Solid Electrolyte and Voltage Dependence in Lithium Liquid Solution
 The use of solid electrolytes 40 allows the use gaseous and liquid phases as cathodes for Li batteries, as in the example of the Li-Air and Li-Sea water batteries. Using this solid electrolyte strategy, Fe3+/Fe2+ and Fe(CN)63-/Fe(CN)64- redox couples in an aqueous solution produce 3.8 V and 3.4 V, respectively, vs. Li+/Li0, when used as cathodes for Li rechargeable batteries. This work also indicates that many possible redox couples in aqueous solutions such as Sn4+/Sn2+, Cu2+/Cu0, SnCl62-/SnCl42---, and MnO4-/MnO42- may be investigated as potential cathode materials. FIG. 6 shows the energies relative to Li+/Li0 of various redox couples dissolved in water when converted from the electrochemical potentials vs. standard hydrogen electrode (SHE) or Ag+/Ag0. It is noted that the electrochemical window of water was restricted to the voltage range of 3.0 V-4.2 V vs. Li+/Li0 (0.0 to 1.2 V vs. SHE) due to the decomposition of water as can be seen in the following reactions during discharge and charge:
Li++H20+e-→LiOH+1/2H2:3.0 V at discharge
LiOH→Li++e-+1/2H2O+1/4O2:4.2 V at charge
However, it is likely possible to achieve higher voltages by accessing the redox couples in the non-aqueous solvents such as acetonitrile (AN), sulfolane (TMS), nitro methane (NM), and propylene carbonate (PC) because their oxidation potentials reach up to 6.0 V vs. Li+/Lio (in case of AN). The electrochemical potentials of Fe3+/Fe2+ and Cu2+/Cu+ in acetonitrile are 1.44 V and 0.69 V, respectively, vs. Ag+/Ag0, which can be converted to 5.2 V and 4.5 vs. Li+/Li0. The copper redox couple in a mixture of acetonitrile/water solvent is higher than it is in pure water, indicating the effect of solvents on redox potential. These examples show that like Li solid solutions, the voltage of the Li liquid solutions may be tuned by changing the combination of the host chemistry, host structure, and selection of transition metal redox couples. Many types of liquid solutions 110 may be selected for various Li-Liquid battery systems 5 for different types of electric energy storage applications.

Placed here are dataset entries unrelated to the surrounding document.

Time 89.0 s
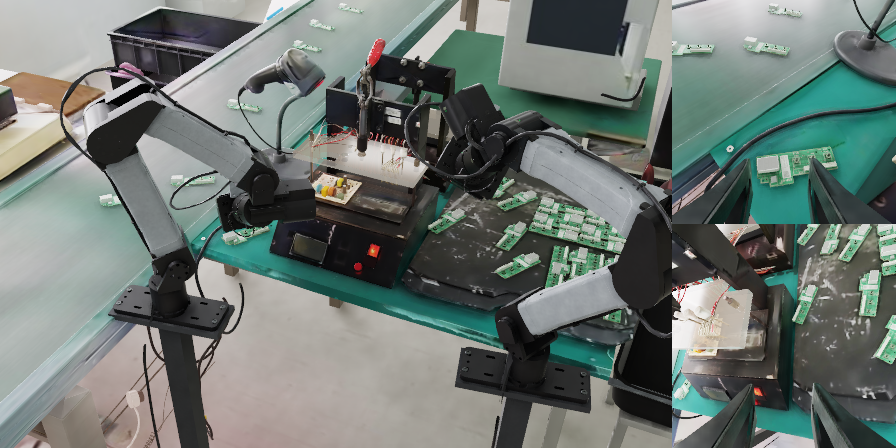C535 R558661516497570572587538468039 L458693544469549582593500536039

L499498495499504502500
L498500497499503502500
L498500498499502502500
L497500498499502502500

 Among many candidates for use in a Li-Liquid flow battery system 5 effective for a large energy storage device, the present technology typically includes liquid cathodes 25 that satisfy high potential vs. Li+/Li0, low cost, reliable safety, environmentally friendly chemistry, good reversibility, and lack of side reaction. The use of water as the cathode 25 in the flow mode battery system 5 may be a candidate because it is plentiful, safe, and has an environmentally friendly chemistry. Moreover, the voltage efficiency may be improved by modifying the water chemistry by addition of solutes. In addition to liquid cathodes 25, to make the Li-Liquid flow battery 10 more efficient, the Li-ion conducting solid electrolyte 40 is necessary. The presently used solid electrolytes 40 are based on NASICON-type structure of ceramics such as Li1.3Ti1.7Al0.3(PO4)3. Their ionic conductivities (10-3-10-4 S/cm2) are less than that of organic liquid electrolytes (˜10-2 S/cm2) 35, which limit the powder density of the battery 10. In addition, the ceramic electrolytes are not stable in strong acid or basic liquid solutions. However, when using presently available solid electrolytes 40, the low current rate Li-Liquid flow battery 10 may be developed. The pH character of the liquid cathodes 25 can also be controlled by supplying the active liquid cathodes 25 with more neutral liquids.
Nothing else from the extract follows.